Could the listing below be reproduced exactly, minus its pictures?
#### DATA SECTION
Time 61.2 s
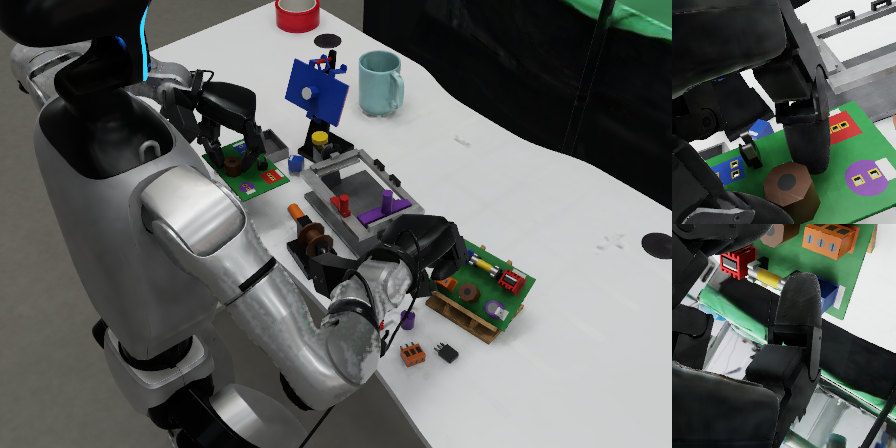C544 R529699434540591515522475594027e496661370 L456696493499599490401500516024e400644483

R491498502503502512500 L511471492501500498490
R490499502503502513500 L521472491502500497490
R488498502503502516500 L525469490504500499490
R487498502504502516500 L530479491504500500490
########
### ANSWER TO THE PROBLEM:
Time 61.2 s
C544 R529699434540591515522475594027e496661370 L456696493499599490401500516024e400644483

R491498502503502512500 L511471492501500498490
R490499502503502513500 L521472491502500497490
R488498502503502516500 L525469490504500499490
R487498502504502516500 L530479491504500500490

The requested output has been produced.